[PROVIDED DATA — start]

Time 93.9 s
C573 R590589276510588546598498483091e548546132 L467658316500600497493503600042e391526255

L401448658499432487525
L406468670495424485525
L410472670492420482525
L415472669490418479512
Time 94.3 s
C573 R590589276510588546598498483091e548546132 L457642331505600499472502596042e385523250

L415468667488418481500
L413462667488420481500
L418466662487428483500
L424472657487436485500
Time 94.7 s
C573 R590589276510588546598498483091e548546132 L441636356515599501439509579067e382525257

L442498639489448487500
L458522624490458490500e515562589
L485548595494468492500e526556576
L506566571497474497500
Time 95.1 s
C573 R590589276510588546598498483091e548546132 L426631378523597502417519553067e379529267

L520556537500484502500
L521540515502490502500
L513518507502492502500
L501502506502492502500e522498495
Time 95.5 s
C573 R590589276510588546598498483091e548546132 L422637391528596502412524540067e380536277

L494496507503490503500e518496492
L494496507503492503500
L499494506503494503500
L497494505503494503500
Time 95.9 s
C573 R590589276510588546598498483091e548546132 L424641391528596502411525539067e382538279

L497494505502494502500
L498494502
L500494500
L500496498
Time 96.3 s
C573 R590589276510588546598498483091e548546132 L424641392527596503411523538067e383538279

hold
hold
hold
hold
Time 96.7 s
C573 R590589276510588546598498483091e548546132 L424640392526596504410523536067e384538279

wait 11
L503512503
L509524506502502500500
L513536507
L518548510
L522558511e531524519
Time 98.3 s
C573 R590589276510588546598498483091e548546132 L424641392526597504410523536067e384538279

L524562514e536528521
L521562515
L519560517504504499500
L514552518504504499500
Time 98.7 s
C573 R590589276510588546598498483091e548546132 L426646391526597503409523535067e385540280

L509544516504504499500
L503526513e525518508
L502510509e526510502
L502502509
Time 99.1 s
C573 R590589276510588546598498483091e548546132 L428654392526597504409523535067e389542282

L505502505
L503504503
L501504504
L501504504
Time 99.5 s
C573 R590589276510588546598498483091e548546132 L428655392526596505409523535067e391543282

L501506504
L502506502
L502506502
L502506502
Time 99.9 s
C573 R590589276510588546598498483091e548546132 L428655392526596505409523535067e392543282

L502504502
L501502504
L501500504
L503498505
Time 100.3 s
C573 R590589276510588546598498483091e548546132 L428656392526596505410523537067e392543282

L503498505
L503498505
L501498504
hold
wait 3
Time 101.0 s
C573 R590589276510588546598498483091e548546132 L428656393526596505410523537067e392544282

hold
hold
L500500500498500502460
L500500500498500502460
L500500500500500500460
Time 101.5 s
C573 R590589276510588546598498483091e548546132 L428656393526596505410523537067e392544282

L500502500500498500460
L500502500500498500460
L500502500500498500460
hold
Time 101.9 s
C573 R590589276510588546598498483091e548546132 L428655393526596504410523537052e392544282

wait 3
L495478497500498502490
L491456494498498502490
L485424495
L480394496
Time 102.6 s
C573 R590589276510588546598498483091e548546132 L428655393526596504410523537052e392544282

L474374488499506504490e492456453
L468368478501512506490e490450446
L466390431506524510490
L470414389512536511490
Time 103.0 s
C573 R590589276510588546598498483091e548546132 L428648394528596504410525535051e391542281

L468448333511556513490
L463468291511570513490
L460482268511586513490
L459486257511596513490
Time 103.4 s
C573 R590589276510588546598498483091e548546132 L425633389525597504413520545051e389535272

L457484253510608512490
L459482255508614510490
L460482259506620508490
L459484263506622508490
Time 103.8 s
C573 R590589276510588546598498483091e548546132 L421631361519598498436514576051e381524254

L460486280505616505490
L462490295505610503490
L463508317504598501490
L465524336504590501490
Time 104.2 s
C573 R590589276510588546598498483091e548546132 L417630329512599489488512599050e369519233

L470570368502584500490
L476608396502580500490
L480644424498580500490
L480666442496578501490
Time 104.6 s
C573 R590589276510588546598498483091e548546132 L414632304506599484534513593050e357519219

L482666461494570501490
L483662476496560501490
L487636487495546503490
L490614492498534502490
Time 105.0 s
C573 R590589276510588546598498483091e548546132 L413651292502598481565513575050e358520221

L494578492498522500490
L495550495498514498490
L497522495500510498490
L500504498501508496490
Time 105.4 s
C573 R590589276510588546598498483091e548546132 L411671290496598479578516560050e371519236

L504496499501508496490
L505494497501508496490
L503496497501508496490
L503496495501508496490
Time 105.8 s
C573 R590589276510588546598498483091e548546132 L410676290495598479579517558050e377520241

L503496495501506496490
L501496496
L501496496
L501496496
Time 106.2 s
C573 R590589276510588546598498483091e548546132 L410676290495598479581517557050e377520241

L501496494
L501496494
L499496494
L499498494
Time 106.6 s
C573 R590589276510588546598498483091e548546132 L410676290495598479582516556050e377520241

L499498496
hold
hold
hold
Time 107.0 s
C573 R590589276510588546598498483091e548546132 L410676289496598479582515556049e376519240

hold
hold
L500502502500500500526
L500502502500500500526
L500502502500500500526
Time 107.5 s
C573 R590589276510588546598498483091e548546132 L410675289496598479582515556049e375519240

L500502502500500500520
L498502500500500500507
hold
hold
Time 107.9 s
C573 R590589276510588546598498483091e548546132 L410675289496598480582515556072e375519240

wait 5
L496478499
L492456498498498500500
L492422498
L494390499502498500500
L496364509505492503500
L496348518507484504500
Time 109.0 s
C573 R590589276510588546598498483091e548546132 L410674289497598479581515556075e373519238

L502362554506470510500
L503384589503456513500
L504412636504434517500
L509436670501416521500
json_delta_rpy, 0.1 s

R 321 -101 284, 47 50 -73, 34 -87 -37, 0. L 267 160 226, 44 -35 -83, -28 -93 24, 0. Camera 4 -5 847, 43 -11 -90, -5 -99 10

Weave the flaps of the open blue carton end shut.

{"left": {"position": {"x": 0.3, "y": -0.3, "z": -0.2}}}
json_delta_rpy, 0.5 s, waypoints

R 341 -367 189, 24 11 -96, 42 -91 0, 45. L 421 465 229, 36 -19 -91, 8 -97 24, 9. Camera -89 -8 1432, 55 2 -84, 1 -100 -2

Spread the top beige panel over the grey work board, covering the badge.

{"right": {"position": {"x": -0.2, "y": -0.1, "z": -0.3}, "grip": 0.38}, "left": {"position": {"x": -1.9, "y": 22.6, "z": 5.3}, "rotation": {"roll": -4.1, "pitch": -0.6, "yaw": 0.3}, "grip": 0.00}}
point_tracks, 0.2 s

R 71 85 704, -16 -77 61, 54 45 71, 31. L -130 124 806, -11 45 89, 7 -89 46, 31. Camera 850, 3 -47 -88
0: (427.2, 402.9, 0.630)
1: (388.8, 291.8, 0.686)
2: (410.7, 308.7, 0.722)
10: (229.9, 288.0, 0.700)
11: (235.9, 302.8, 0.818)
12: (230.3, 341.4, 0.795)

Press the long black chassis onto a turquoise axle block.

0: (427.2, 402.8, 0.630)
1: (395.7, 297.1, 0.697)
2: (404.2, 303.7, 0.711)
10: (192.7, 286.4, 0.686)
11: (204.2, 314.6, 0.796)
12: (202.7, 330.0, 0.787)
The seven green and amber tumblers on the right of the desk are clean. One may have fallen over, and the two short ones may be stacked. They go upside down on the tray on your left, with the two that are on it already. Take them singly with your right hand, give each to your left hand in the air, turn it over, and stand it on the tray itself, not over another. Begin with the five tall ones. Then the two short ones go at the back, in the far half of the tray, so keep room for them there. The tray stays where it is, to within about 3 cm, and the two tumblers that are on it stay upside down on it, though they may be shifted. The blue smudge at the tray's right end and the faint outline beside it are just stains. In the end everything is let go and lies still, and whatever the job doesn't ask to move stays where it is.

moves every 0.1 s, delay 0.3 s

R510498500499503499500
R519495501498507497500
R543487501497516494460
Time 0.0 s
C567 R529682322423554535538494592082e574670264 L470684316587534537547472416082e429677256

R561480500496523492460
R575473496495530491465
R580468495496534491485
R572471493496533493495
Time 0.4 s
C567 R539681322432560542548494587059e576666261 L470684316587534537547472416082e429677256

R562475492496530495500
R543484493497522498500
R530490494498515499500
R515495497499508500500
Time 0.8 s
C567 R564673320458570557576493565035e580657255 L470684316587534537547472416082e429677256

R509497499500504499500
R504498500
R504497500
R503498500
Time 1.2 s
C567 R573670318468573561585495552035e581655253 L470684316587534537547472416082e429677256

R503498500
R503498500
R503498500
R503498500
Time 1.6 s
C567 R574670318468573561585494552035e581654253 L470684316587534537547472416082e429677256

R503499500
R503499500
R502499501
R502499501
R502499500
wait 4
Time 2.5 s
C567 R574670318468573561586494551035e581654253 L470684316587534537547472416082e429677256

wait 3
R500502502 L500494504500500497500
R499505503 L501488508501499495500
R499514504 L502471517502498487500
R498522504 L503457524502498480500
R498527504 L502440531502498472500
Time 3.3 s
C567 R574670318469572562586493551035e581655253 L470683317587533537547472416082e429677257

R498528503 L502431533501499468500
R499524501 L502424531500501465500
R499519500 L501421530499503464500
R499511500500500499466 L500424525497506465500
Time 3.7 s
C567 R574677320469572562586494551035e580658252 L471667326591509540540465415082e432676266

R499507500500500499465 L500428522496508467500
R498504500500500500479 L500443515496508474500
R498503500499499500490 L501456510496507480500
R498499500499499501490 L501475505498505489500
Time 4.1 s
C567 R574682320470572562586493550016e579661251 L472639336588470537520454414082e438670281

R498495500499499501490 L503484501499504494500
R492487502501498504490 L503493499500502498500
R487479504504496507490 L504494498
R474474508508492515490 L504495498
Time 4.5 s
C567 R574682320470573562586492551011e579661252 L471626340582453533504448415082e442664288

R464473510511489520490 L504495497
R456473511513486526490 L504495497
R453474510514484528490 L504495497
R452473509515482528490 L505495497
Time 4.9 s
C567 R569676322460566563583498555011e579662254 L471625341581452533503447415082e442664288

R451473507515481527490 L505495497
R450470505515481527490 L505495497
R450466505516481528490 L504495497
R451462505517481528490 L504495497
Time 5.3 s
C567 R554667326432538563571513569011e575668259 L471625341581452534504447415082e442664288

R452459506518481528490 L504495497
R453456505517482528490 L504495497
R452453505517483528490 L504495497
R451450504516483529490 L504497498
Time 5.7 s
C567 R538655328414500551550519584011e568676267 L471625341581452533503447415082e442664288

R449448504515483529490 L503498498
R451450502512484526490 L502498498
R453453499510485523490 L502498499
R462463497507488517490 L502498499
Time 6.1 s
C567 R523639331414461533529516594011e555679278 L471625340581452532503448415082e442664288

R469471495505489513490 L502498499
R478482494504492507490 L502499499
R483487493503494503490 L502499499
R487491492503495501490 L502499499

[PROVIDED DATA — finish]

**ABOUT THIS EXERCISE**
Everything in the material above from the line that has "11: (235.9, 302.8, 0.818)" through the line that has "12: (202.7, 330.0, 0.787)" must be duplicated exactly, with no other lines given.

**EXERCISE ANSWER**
11: (235.9, 302.8, 0.818)
12: (230.3, 341.4, 0.795)

Press the long black chassis onto a turquoise axle block.

0: (427.2, 402.8, 0.630)
1: (395.7, 297.1, 0.697)
2: (404.2, 303.7, 0.711)
10: (192.7, 286.4, 0.686)
11: (204.2, 314.6, 0.796)
12: (202.7, 330.0, 0.787)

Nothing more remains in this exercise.